The northeast-trending Reelfoot basin, extending from northeast Arkansas and westernmost Tennessee into southeastern Missouri, southernmost Illinois, and westernmost Kentucky, is geologically, and socioeconomically, significant because it is co-extensive with the New Madrid Seismic Zone, one of the most seismically active areas of the central and eastern United States. The basin has been periodically active from its inception as a rift basin in the Proterozoic to the present and has accumulated up to at least 5,000 m of sediment, including up to at least 1 km of Cretaceous and Tertiary sedimentary strata near the head of the Mississippi Embayment. Structural and stratigraphic interpretations within the subsurface pre-Mesozoic part of the basin have been based almost entirely on geophysical and physical stratigraphic criteria; these interpretations have been loosely constrained due to an extreme sparsity of drillhole data through the Paleozoic sequence. Recent analysis of Cambrian and Ordovician fossils (conodonts, palynomorphs, brachiopods, and trilobites) from cuttings and core from a very few drillholes allows establishment of the beginnings of a verifiable stratigraphy for this part of the sequence. The paleontological data also provide (1) biofacies evidence for interpretations of the depositional setting during part of the Late Cambrian and Early Ordovician interval and (2) thermal maturation data pertaining to the post-depositional geothermal history of these strata.

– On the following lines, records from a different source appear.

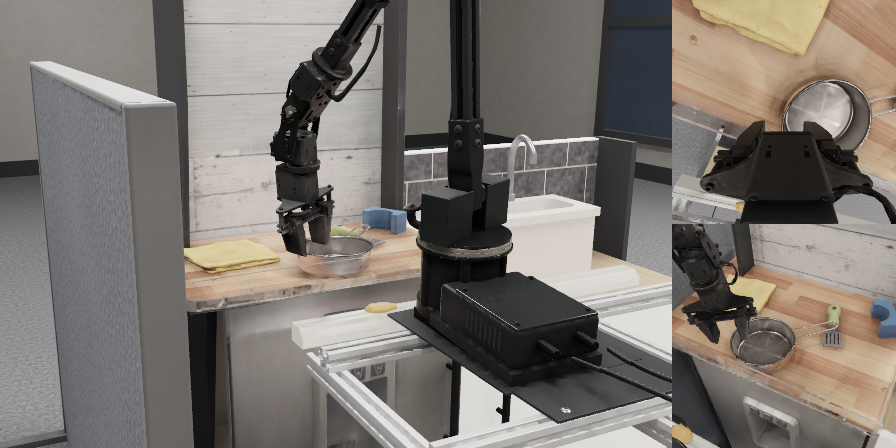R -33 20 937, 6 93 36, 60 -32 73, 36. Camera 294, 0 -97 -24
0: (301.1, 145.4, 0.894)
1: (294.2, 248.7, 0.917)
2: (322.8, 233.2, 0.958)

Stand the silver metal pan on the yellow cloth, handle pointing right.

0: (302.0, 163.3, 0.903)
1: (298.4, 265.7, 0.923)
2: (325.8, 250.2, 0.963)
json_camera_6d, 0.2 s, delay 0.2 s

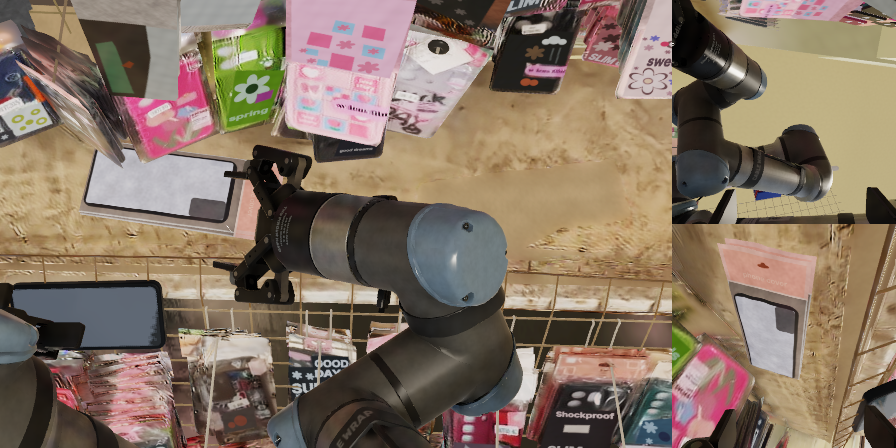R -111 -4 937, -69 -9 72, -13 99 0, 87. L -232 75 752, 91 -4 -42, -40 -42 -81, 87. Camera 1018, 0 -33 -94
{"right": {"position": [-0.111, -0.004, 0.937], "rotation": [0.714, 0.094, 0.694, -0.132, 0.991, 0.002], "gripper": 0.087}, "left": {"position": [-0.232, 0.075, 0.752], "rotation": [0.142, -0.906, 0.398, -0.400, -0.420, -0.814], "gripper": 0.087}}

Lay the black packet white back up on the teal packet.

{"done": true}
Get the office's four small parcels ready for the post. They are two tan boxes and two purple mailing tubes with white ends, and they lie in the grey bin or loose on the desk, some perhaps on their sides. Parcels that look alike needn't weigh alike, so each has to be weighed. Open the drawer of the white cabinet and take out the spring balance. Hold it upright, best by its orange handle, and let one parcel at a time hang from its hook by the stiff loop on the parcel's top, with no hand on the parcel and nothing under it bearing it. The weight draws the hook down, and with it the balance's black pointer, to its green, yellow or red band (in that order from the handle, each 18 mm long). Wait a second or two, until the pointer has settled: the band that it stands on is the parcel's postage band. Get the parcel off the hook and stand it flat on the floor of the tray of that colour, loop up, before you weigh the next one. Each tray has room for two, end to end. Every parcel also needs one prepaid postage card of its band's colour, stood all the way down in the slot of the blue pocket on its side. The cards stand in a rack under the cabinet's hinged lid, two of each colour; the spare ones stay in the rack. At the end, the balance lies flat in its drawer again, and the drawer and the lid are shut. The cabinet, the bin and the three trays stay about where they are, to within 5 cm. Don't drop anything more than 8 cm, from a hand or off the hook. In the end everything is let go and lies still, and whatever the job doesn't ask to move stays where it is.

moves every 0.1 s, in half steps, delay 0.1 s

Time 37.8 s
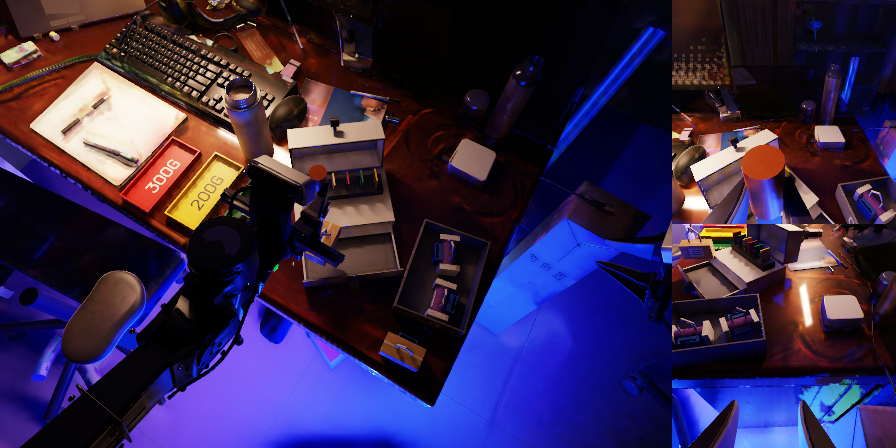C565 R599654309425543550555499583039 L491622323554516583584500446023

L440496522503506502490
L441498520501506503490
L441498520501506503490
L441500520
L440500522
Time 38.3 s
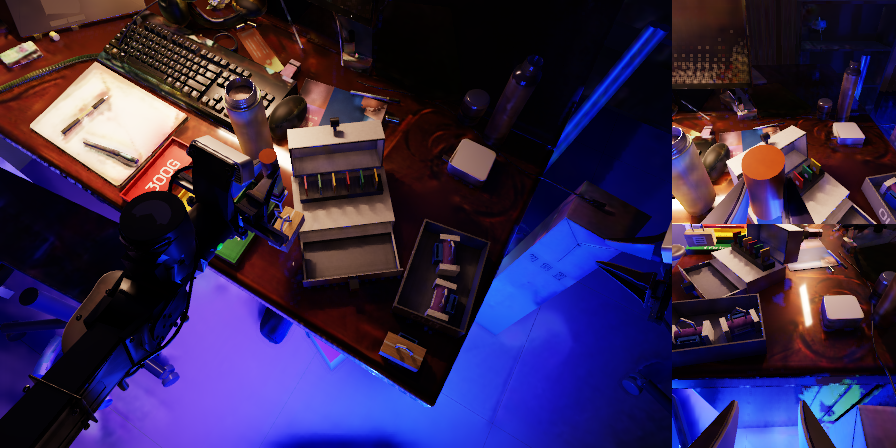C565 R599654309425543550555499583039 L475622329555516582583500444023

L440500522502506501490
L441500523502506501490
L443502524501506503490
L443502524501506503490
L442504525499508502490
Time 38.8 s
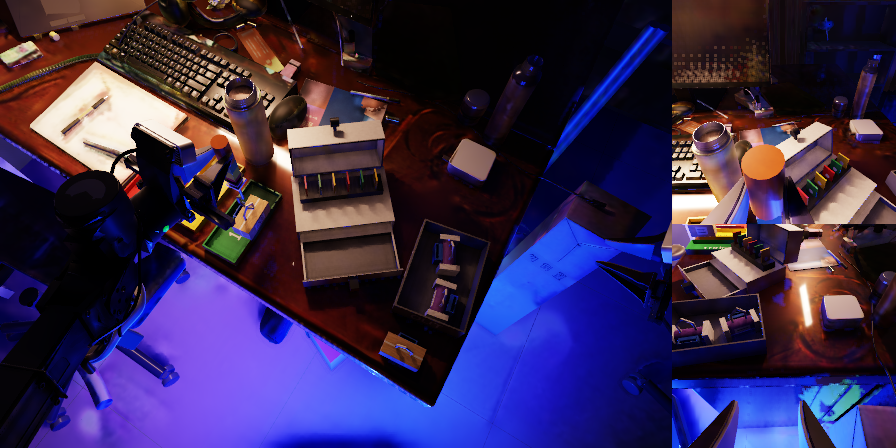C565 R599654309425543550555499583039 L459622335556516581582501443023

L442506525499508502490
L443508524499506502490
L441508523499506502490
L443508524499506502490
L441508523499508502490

Upper Cambrian phosphatic brachiopods and trilobites provide improved correlations between strata in the basin, the Ozark shelf to the northwest, and the Upper Mississippi River Valley. Cold-water-realm palynomorphs and trilobites from siliciclastic rocks of turbiditic origin in the central part of the Reelfoot basin support an interpretation, based on sedimentary structures in a short interval of core, of a deep-water basinal origin for these strata.
Lower Ordovician conodonts provide a biostratigraphy for the carbonate rocks of this part of the sequence; correlations can be made with the shallow-water sequences of the Knox, Prairie du Chien, and Arbuckle Groups, and the Ozark sequence of the adjacent shelf areas to the east, north, and west. The uppermost Lower Ordovician strata in the basin record a short-term incursion of cooler water environments, reflected by the character of both the conodont fauna and the lithofacies. The youngest Paleozoic dates known from the basin south of the Pascola arch are latest Ibexian (Early Ordovician).
Thermal alteration indices of both the Cambrian palynomorphs (organic-walled microphytoplankton) and Ordovician conodonts in the deeper parts of the basin, corroborated by fluid inclusion thermometry, vitrinite reflectance, and other geochemical techniques, are of higher values than predicted using any published estimates of overburden burial. These maturation values most likely reflect burial enhanced by the passage of hydrothermal fluids on a regional scale; they place constraints on interpretations of the tectonothermal evolution of the basin.